I've been reading Douglas Reynolds compilation of papers entitled "Scatiry and Growth Considering Oil and Energy: An Alternative Neo-Classical View." The set of papers available in it can be read here [link]. In particular, many might take interest in his paper (Chapter 5) on Hubbert Curves and Reserve Production Ratios.
To be brief, this paper, along with similar work by Reynolds, confirms my opinion that the world is in store for a series of oil shocks, not a geological hubbert peak. The reasoning is simple:
1. The US has always maintained a reserve to production ratio of approximately ten. Lower ratios (higher production) damage fields. The US, as one would expect, tried to suck the oil out of the fields as quickly as possible.

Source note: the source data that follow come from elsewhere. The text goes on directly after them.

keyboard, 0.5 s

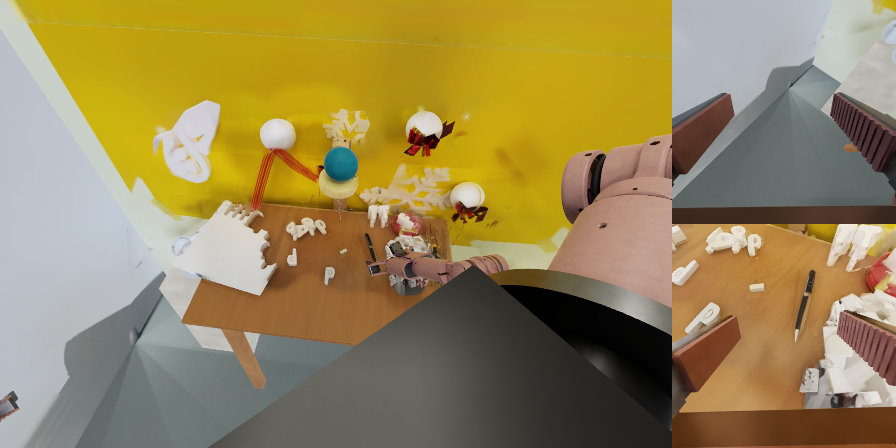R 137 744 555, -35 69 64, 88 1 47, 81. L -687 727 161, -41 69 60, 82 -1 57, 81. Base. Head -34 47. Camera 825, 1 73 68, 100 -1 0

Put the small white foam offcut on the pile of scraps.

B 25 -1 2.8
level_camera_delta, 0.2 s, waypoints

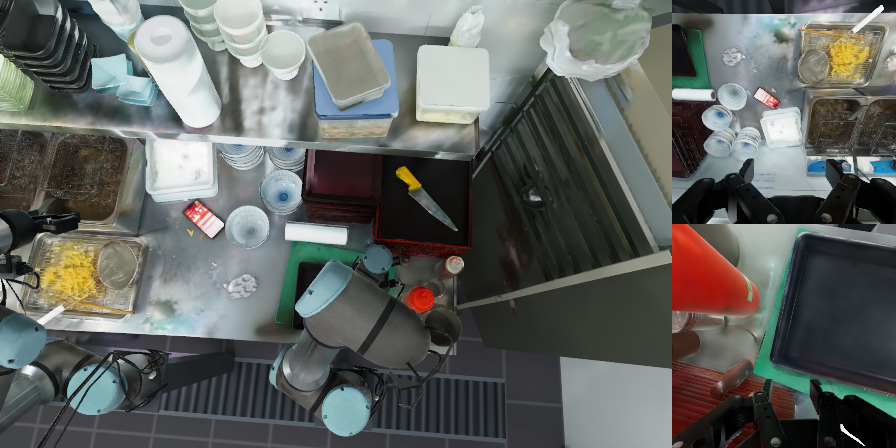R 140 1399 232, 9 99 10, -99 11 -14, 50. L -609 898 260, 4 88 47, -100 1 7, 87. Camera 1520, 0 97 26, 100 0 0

2. OPEC countries have maintained much higher reserve production ratios. They've not invested. They've invested what was necessary to get oil moving out of the ground, and then used the income to solve other problems. They're not in the oil business. They're in the social welfare business (and line the pockets of the few business).
3. Hubbert curves as produced by most if not all are not geological in nature, they are geological/economic/political in nature. Using them to predict the future is not very useful.

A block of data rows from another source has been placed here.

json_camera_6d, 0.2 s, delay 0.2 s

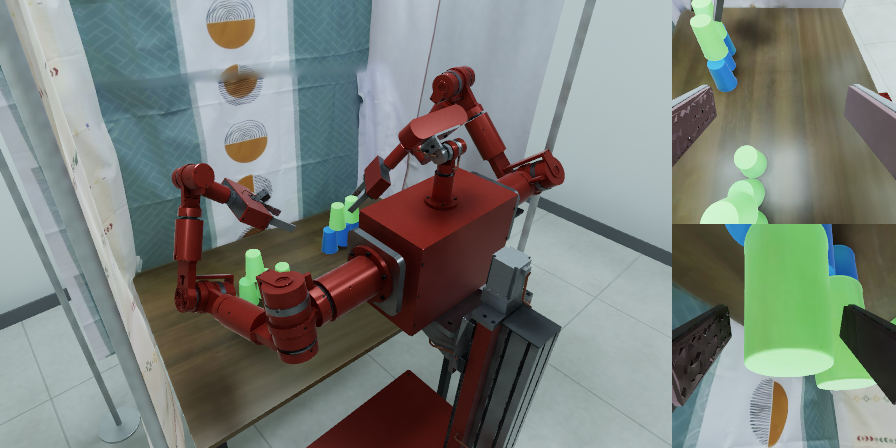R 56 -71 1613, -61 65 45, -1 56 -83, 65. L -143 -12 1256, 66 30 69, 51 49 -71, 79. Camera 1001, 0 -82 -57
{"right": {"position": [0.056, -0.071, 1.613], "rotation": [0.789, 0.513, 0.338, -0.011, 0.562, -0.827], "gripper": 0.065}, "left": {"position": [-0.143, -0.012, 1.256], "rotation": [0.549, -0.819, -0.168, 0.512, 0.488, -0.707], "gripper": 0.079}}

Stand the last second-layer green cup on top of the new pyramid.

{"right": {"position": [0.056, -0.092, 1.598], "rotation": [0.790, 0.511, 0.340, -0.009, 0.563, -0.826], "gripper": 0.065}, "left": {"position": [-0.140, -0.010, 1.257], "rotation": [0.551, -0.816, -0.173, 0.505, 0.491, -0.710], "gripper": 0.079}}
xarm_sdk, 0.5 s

4. World oil reserves have not been produced at anywhere near the rate that would have been possible if they had been developed as aggressively as those in the US.
5. The practical implication: consumption will soon run into production limits that are NOT GEOLOGICAL CONSTRAINTS but INVESTMENT CONSTRAINTS.
6. This does not imply that we're all in the clear. It means that the world is not producing oil as efficiently and quickly as it could, which will lead to much earlier shocks and much earlier economic dislocation.
In summary, Reynold's thesis is that the world is not producing oil as effectively as it could. That implies that shocks will come sooner than predicted by geological considerations. The shocks will push the restructing process and pain earlier that would occur if the world had produced along a true geological curve.
The work of Campbell et. al., as far as I can tell, does not take any of this into account. There is more investigation to be performed. But it all agrees with my general belief that we are headed for a long muddle.
And here's the problem:
1. It is still a problem. But
2. It may turn out to be more of a long muddle than a long emergency, and
3. We all know it's much easier to sell books called "The Long Emergency" than "The Long Muddle", particularly after that whole Y2K thing turned out to be a farce.
People have to make up their own minds. They can believe in conspiracy theories, determine ways in which the die off will occur, make plans to off people of a particular color or nationality, discuss the tradeoffs of fiat currencies versus fiat gold (the govt can, by fiat, take your gold, so give up on thinking it has stable value).
Or people can come up with practical steps to help the world deal with what very well may be a long muddle. The end of growth at some point. Decline at some point. Dislocation. Etc.
Again, the problem is: The latter takes real work. It's much more fun to mindless speculate in the former.